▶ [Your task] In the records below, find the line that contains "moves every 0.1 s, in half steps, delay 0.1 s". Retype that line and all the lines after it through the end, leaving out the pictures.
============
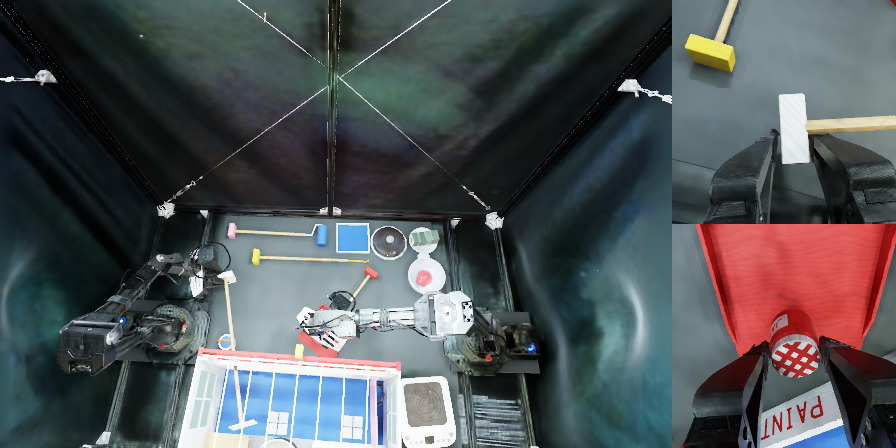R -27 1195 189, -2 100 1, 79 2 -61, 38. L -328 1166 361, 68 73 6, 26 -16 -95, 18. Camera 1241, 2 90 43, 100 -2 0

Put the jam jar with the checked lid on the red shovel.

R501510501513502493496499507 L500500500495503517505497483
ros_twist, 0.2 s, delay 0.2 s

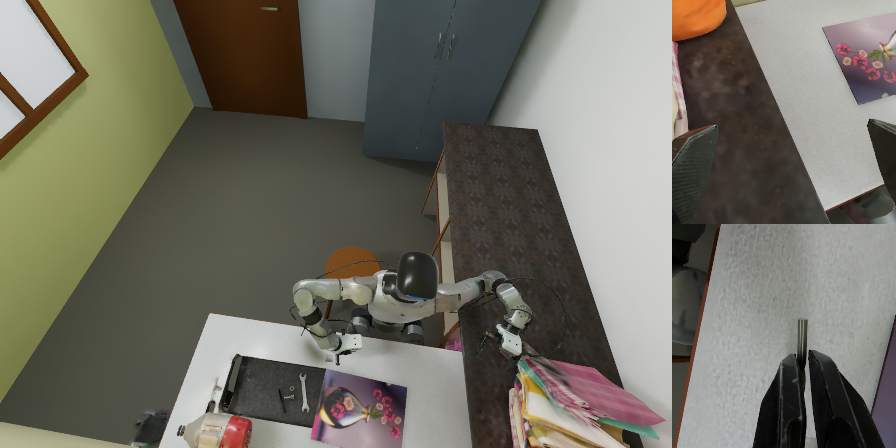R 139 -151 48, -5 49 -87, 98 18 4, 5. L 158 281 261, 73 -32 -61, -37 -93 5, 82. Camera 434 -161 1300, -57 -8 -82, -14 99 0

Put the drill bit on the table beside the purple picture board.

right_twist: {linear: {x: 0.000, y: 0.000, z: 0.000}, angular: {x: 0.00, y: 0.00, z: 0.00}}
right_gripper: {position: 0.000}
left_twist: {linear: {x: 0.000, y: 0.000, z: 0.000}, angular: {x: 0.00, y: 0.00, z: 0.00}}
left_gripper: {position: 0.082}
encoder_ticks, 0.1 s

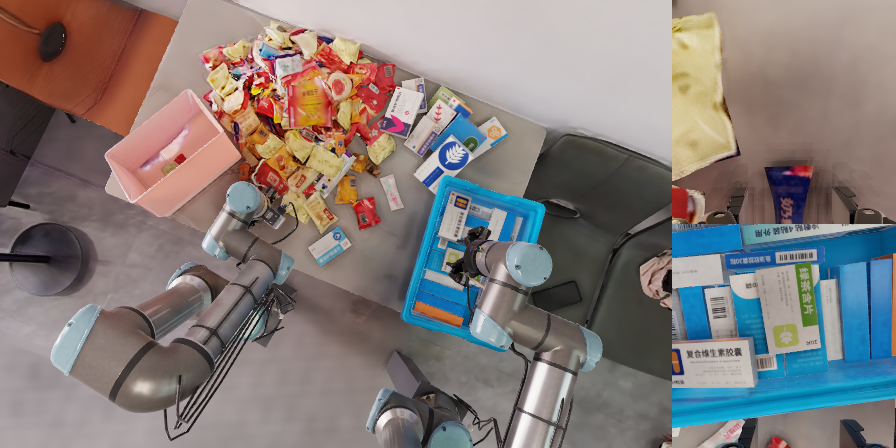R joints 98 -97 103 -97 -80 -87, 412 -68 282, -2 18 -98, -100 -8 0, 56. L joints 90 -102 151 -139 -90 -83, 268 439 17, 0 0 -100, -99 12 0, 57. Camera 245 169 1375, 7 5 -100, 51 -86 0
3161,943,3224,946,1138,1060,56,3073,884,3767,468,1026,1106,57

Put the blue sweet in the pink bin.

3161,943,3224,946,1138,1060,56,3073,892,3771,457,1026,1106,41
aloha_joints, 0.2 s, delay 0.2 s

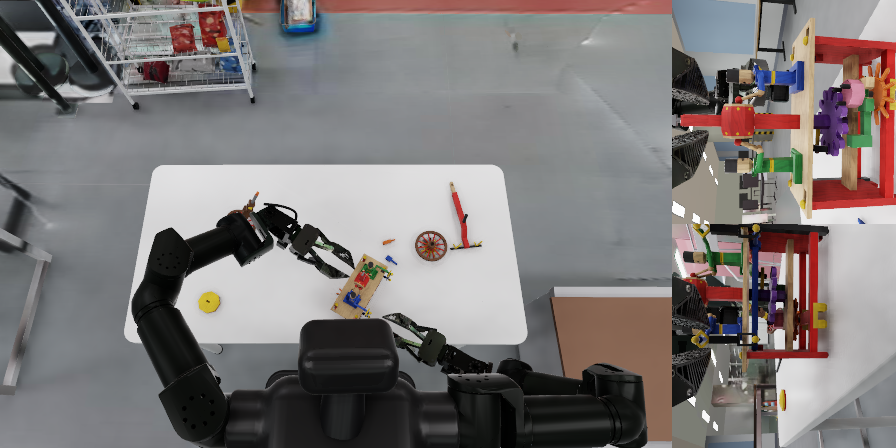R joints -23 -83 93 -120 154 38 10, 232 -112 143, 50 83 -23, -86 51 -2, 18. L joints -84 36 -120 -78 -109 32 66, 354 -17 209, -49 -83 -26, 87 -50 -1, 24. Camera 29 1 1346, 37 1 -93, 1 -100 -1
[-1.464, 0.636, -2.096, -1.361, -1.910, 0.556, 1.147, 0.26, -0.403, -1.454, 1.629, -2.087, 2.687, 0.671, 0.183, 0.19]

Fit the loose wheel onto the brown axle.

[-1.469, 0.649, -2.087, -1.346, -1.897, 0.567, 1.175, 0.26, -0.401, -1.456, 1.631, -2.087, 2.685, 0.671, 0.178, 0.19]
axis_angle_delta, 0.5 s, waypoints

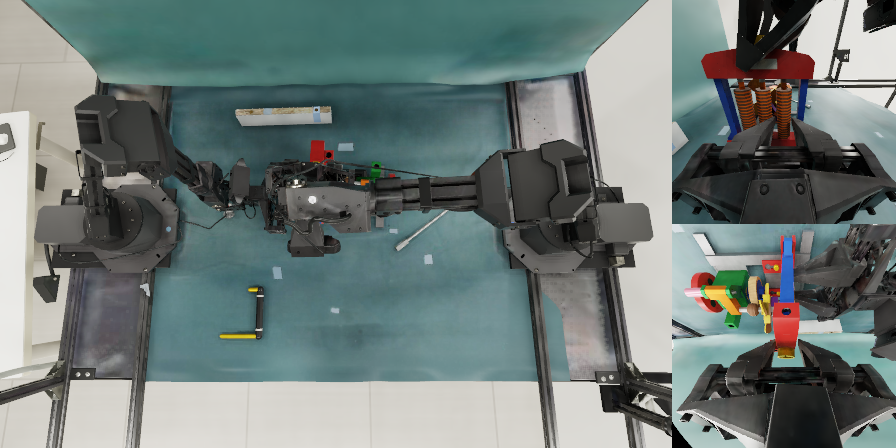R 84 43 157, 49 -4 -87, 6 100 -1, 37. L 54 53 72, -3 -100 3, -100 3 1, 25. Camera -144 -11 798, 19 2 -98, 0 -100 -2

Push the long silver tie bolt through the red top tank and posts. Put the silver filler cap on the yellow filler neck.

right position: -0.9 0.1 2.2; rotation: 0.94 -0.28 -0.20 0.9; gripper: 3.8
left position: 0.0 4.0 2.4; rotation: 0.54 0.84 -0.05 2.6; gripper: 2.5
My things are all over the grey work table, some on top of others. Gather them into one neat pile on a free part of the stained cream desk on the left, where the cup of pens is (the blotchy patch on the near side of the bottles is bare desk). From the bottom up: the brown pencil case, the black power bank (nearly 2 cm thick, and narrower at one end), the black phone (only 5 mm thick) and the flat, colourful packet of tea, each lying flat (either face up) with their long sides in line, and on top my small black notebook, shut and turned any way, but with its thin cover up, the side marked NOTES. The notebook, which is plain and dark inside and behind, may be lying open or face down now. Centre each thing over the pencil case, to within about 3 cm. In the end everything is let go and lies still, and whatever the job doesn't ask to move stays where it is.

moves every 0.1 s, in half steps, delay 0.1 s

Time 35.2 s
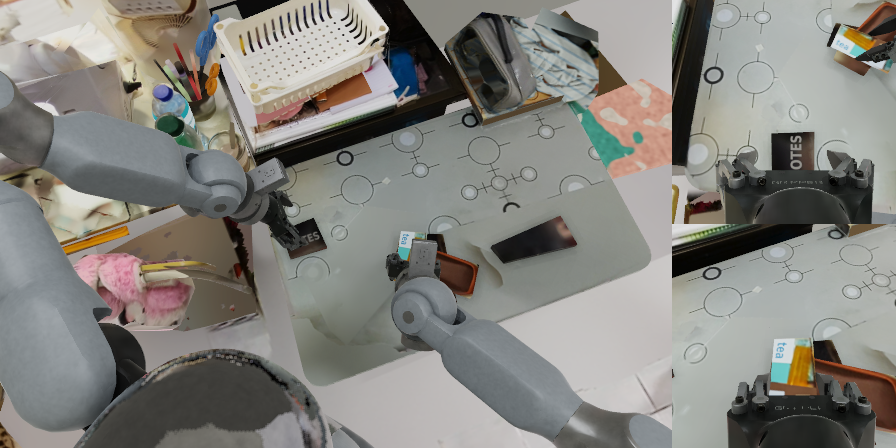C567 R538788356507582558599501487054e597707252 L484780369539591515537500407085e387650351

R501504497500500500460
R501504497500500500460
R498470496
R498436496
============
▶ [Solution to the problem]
moves every 0.1 s, in half steps, delay 0.1 s

Time 35.2 s
C567 R538788356507582558599501487054e597707252 L484780369539591515537500407085e387650351

R501504497500500500460
R501504497500500500460
R498470496
R498436496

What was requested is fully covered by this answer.